A wild bunch of almonds

Never rains but it pours. Along very similar lines as the previous post on a fun effort to document people’s favourite breadfruit varieties, here comes the FruitDev project’s Wild Fruit Population of the Month.

Each month, the series highlights one (or more) populations identified by a FRUITDIV partner, illustrating how field exploration, local knowledge, and cross-partner collaboration contribute to a better understanding of wild fruit genetic resources.

By focusing on individual populations, the series aims to make visible the often-overlooked genetic diversity found in natural and semi-natural landscapes, many of which are shaped by environmental pressures such as drought, poor soils, or past disturbances. These populations represent valuable reservoirs of adaptive traits that are increasingly relevant for resilience, conservation, and future breeding strategies.

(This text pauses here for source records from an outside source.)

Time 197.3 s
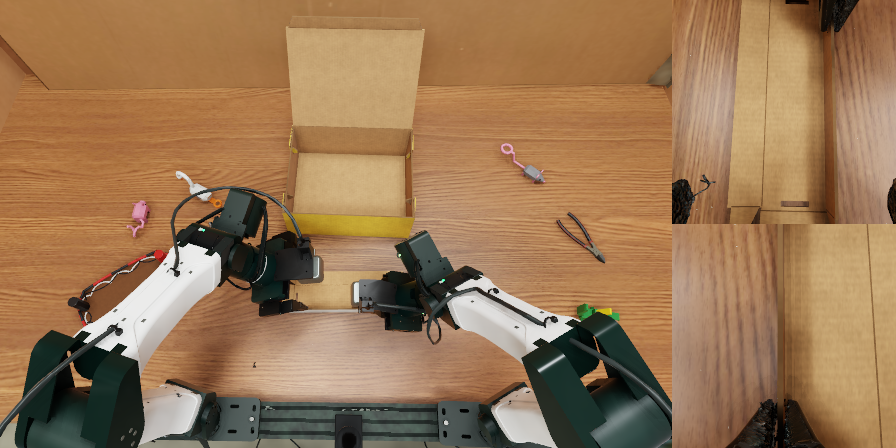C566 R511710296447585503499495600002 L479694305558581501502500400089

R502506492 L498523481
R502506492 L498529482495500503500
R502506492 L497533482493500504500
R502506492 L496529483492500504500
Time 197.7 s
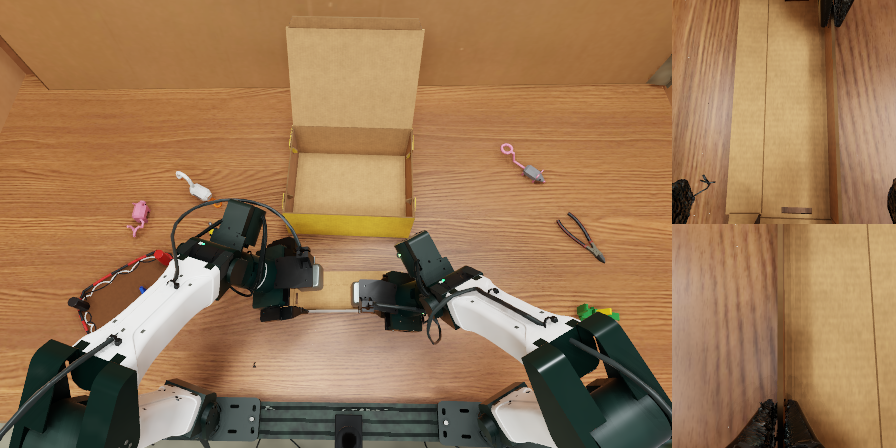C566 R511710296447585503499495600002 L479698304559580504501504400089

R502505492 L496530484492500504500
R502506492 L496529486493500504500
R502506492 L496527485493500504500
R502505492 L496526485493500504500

This month’s featured population is a dwarf almond from North Macedonia. Nice idea.

Nibbles: Fit for Biodiversity, Food value chains, FAO, SeedTracker, Morocco genetic erosion, Pastoralists, Cannabis seedbanks

  1. A conference on biodiversity in agri-food systems. Including agrobiodiversity?
  2. A photo essay about food value chains in India. Including agrobiodiversity?
  3. A few examples of FAO’s work on how agriculture sustains biodiversity. Including agrobiodiversity.
  4. An app to track seeds. And therefore agrobiodiversity.
  5. A warning that 75% of the agrobiodiversity of Morocco’s wheat and barley has been lost in the past 50 years. Ah, so that 75% number is true of something after all. Maybe they could use SeedTracker.
  6. A reminder that pastoralists guard biodiversity. Including agrobiodiversity.
  7. A Genesys for weed. Well, I guess it’s agrobiodiversity.

Nibbles: Svalbard prize, Rice breeding, Coffee geography, Biodiversity loss monitoring, Spatial data

  1. The Svalbard Global Seed Vault gets the Princesa de Asturias Prize for international cooperation. Time to celebrate.
  2. Celebrating Pamela Ronald and scuba rice.
  3. Celebrating Ohsoon Yun and the geography of coffee.
  4. I’ll certainly celebrate if the approach of the NATURE-FIRST project can be applied to loss of agricultural biodiversity one day.
  5. The World Bank is in a celebratory mood with regards to geospatial and Earth observation data. I’ll join them when they fund a NATURE-FIRST for crop diversity.

Humble crop beats superfood

Two articles about the contrasting fortunes of Andean crops came out last week. They describe different sides of the same broad story: Indigenous agricultural systems are highly biodiverse and increasingly positioned as climate adaptation strategies, but they are also under pressure.

In Peru, potato farmers in places like the Parque de la Papa are actively conserving thousands of native potato varieties as a form of insurance. This is climate change adaptation: maintaining agrobiodiversity, preserving traditional knowledge, and using resilient crop varieties and farming practices to buffer against warming temperatures, erratic rainfall, and pest and disease pressure. The message is that crop diversity itself is a survival strategy, both ecological and cultural.

The recent history of quinoa in Bolivia shows the same system under a different kind of stress: global demand drove a commodity boom that incentivized monoculture expansion and mechanization, which in turn contributed to soil degradation, erosion and reduced resilience. Coming back from that is proving difficult.

Together, the two cases show that when Indigenous agroecosystems are treated as living repositories of diversity, they can enhance resilience, including to climate change; and that when they are pulled into boom-driven export specialization, that resilience can be undermined. The shared lesson, at least for me, is that climate adaptation in mountain agriculture depends on maintaining ecological and genetic diversity embedded in Indigenous land management systems.

A point that I suspect is highlighted in the book Andean Potatoes and Quinoa: Origin, Current Status and Recipes of Ancestral Crops, also recently announced.